In any ‘early’ setup, a client had a single host, local ZFS storage, 16GB of RAM and two VMs allocated 8GB each. This was installed by just following the setup and letting it do it’s thing. Of course, one of the VMs would just shut off the moment there was high IO. Out of the box, ZFS was using 8gig and there was no page file configured. We adjusted ZFS down to use 4gig (to maintain SOME storage speed, this was a simple file server setup using large/slow drives), allocated the VMs 6GB each (still plenty for the job) and ran like that. This reduced the frequency of the killed VMs to ‘occasional’ from ‘constant’ but was still sailing too close to the wind.
So I pulled the host back in for a rebuild – set it back up again with ZRAM swap and some flash storage that could be used for additional swap and some ZIL/ARC, gave the VMs 16GB each just to stress test them. Runs fine in most circumstances (and is how I run some KVM machines on Debian without the involvement of Proxmox) but ZFS could still rear it’s head under super heavy IO. It would grab RAM faster than the system would page out, which is where I was coming at with saying that ZFS doesn’t feel like an integrated solution on Linux. As it stands, giving ZFS 2GB and the VMs 6GB each then turning the swappieness up has is working at a decent speed and stable. But, for example, if someone needed to run up a quick VM for some other purpose and didn’t think it all through, we’d be back to knocking the system over.
This is an older issue, so may have changed, but we also logged an improvement suggestion for the UI as the menu layout caught me and others out on occasion.
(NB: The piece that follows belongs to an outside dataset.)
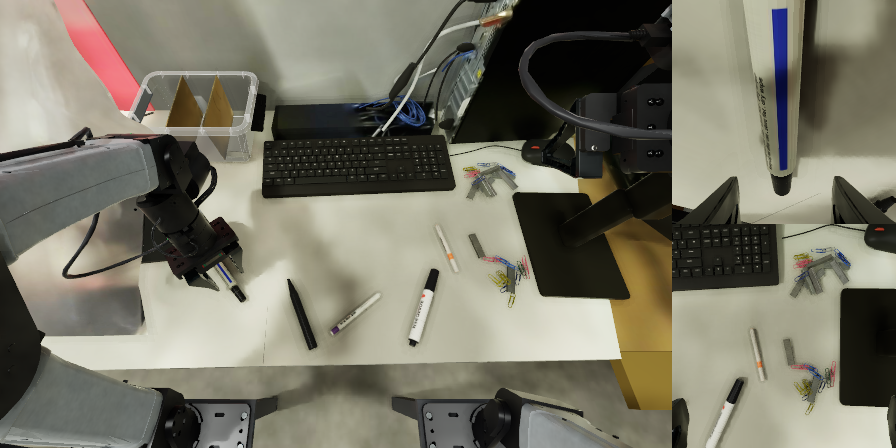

There’s reset or restart for a VM. This is fairly usual for hypervisors, one it to have the gust OS restart itself and ‘reset’ kills the VM and start is again – like the reset switch. Fine. However, ‘reset’ was/is missing from one of the context menus (right click?) and it’s only on the button in one of the other panels. Every other option is in both menus, but NOT ‘reset’. It’s misleading. We logged this and the devs response was ‘but it’s in the other place, use that’. Crap.
Accidentally using the ‘restart’ button on a VM that’s guest OS is hung then leads to the hypervisor waiting for it to respond – which it won’t do because it’s hung. And then you can’t use the ‘reset’ option until that’s clear. To clear it on a cluster, you need to SSH into one of the hosts to locate and clear some lock file before you then kill off the process. It’s a silly little niggle in UI design that then sends you right back to the command line for 5 minutes.
Most of the above can be sorted by someone with some Linux/Hypervisor/Computing background but it just prevents me being confident handing an ISO to a generalised engineer and saying ‘go use this’ because the ‘default’ configuration you’ll end up with is poor enough that it’ll fall over. I still don't feel like I've come to a truly 'nice' setup yet.
When I find myself just going straight back to the command-line or manually configuring things on it, I wonder how much I’m really getting from using it in the first place. When I can run the same set of VMs up on my generic Ubuntu desktop PC 3 times over without having to tweak anything, why have I made my life harder with PVE? For some menus and graphs? I love being lazy and using an out of the box product, but this isn’t it.
To me, it’s currently not convenient. That’s a fine place to start for a beta and some homelab tinkering, but they’re selling the thing and calling it version 8. The current attitude from the devs and the user base (again, the loud ones) worries me it won’t be driven towards a bit of polish for some time.
Maybe I’m just commenting on a common FOSS problem. If something isn’t polished, there’s still that ‘that’s because you don’t know what you’re doing’ attitude from some. At least the Windows people out there are used to ‘yeah, it’s a bit crap like that’.